それに集中して召し上がってもらいましょう。

■お母様がスプーンを使わないときは、一緒に手伝ってあげましょう。

はじめの数口は、介助者がスプーンに食べ物をのせて口まで持っていき、食べ物をスプーンで食べると言うことを意識付けします。そのとき、スプーンにのった食べ物を目でしっかり見てもらうことも忘れずに行いましょう。

 ■スプーンで食べるリズムが整ってきたら

・一度、お母様にスプーンを手渡し、食べ物を掬って食べられるか確認しましょう。

・お母様がスプーンを使用せずに食べ始めたら・・・

介助者のスプーンをお母様に渡して手を添えながら一緒に食べ物をすくいます。肘が曲がるところまでサポートすることで、自然とご自身で口にいれることができるようになります。始めのうちは、介助者が誘導してあげて、動作を繰り返していくうちに、お母様の手の動きが出てきたら、それに合わせて介助者の介助量を減らしましょう。

・お母様が食べ物をすくうことに慣れてきたら、反対の手でお皿を持ってもらいましょう。

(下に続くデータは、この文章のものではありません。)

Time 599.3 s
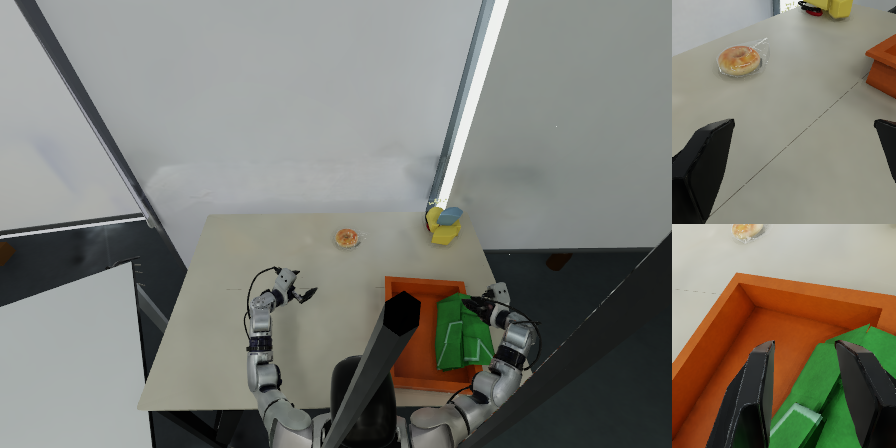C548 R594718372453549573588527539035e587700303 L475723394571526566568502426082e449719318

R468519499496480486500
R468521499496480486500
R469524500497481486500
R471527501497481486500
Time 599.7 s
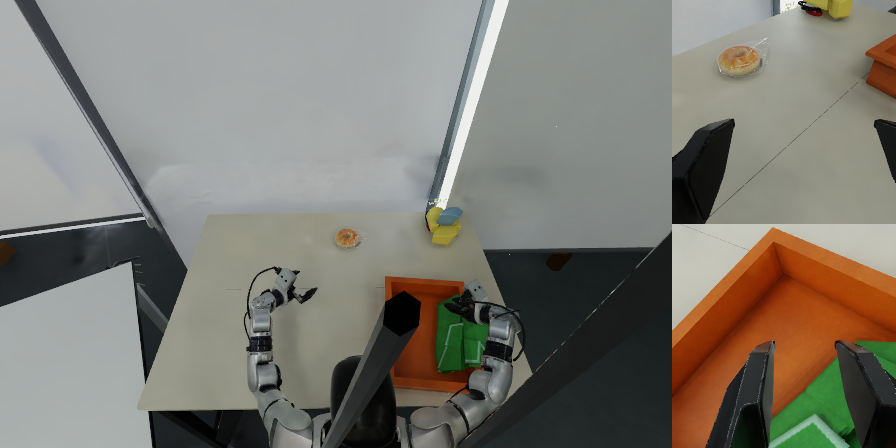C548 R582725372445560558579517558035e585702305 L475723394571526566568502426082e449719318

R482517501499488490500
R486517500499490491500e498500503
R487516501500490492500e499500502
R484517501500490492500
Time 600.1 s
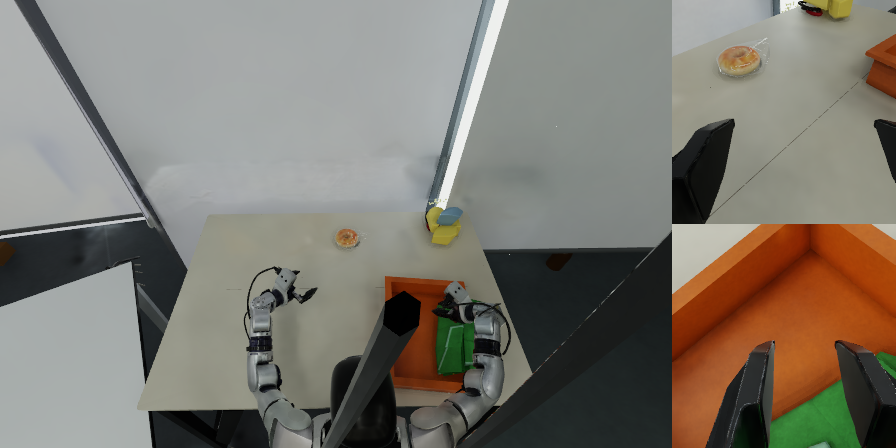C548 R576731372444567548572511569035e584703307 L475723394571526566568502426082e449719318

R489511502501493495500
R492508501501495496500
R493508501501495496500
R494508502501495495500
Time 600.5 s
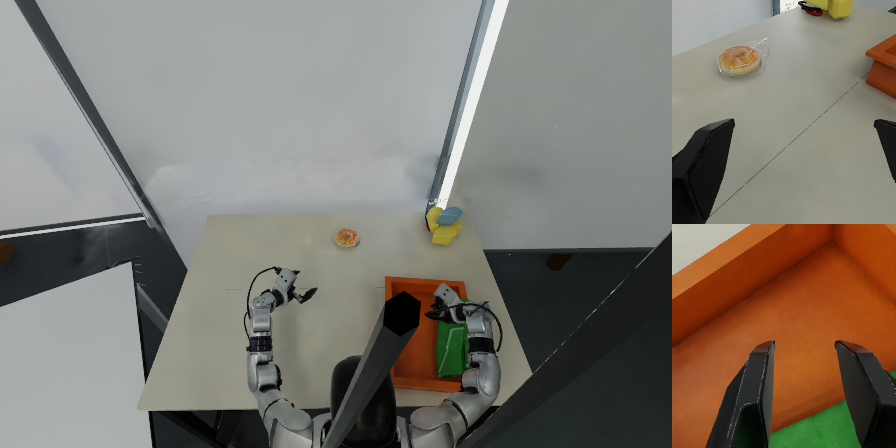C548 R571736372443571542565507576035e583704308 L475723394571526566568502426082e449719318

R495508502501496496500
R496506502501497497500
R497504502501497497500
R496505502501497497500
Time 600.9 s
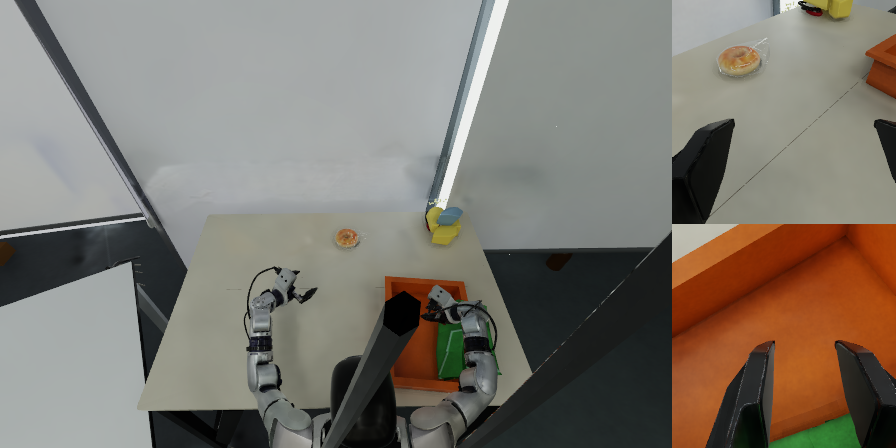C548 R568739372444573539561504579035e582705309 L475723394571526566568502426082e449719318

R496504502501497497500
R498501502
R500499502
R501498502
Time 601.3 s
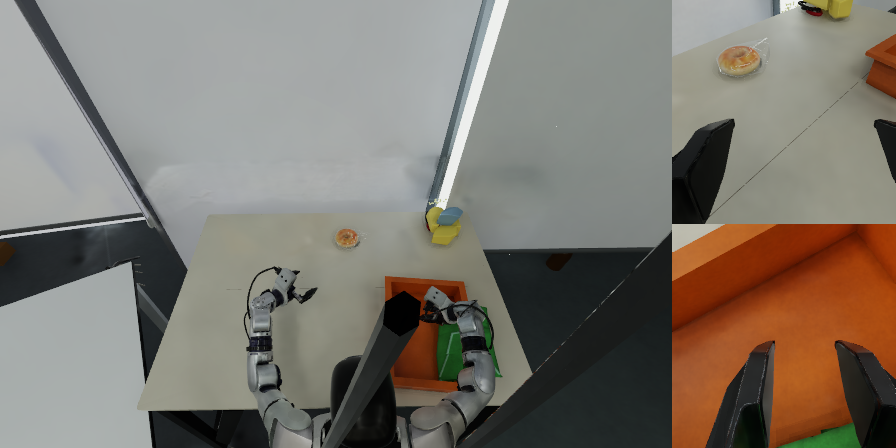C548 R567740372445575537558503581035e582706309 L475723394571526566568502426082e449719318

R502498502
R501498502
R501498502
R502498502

お皿を持って頂くことで、さらに食べ物に集中できるようになります。

 

2020年8月27日 8:24 AM

『第97回理学療法通信』

今回は、高齢者でもできる筋力トレーニング(肩から腕の運動)をご紹介します。

  • 運動を始めるまえは、前回同様、準備体操をして始めましょう。
  • 運動の途中で痛みを感じたら中止にしてください。

肩の上の筋肉を鍛える(上げ下げ10回、ゆっくり行う)

 

腕を水平に挙げて、肩の外側の筋肉を鍛える(10回×3回交互に行う)

     

                                                                                                                                                                                                                                                          ★肘を曲げて、二の腕の筋肉を鍛える(10回×3回交互に行う

          

                                                                                                                                                                                                                                                                                               ★指と手の筋肉を鍛える(手を組み換えて10秒×3回)

                    

 

 

 

 

 

 

 

 

 

 

 

 

★両手で乾いたタオルを絞り、握力を鍛える(持ち手を変えて10秒×3回)

                                                    

 

 

 

 

 

 

 

 

 

 

 

 

 

                                                                                                                         ■最後に、手を上に挙げながら深呼吸を3回行い終わりにしましょう

 

              

 

 

 

 

2020年7月2日 1:10 PM

『第96回理学療法通信』

今回は、「高齢者でもできる筋力トレーニング」についてご紹介します。これからご紹介する方法は、重い負荷をかけず、自分の手や足の重みを利用し実施する方法なので、無理なく実施することができます。今回は、足の運動をご紹介します。

 

■運動を始めるまえに・・・

・準備運動をしっかり行ってから運動しましょう。

・肩、腰、膝など身体に痛みがある方は、無理せず運動を中止しましょう。

・膝痛や腰痛がある場合は、個人に合わせた体操があるので、専門家(理学療法士やアスレチックトレーナー、健康運動指導士等)のアドバイスを受けることをお勧めします。

●足の運動

★股関節の前・太ももの筋肉を鍛える(片方10回程度)

      

 

★太ももの外側の筋肉を鍛える(10秒×3回程度)

     

★太ももの内側の筋肉を鍛える(10秒×3回)

      

 

★太ももの前を鍛える(5回~10回)    ★ふくらはぎの筋肉を鍛える(10回)

          

★スネの前の筋肉を鍛える(10回)

                  

■運動終了後は、深呼吸をして呼吸を整えて終わりにしましょう。

2020年5月8日 10:28 AM

『第95回理学療法通信』

★ 今回の質問

◆肩こりと首が痛いので、何か改善方法はありますか?

◆肩こりがひどいので、仕事の合間(隙間時間)にできる体操や、つぼ押しなどの方法が知りたい。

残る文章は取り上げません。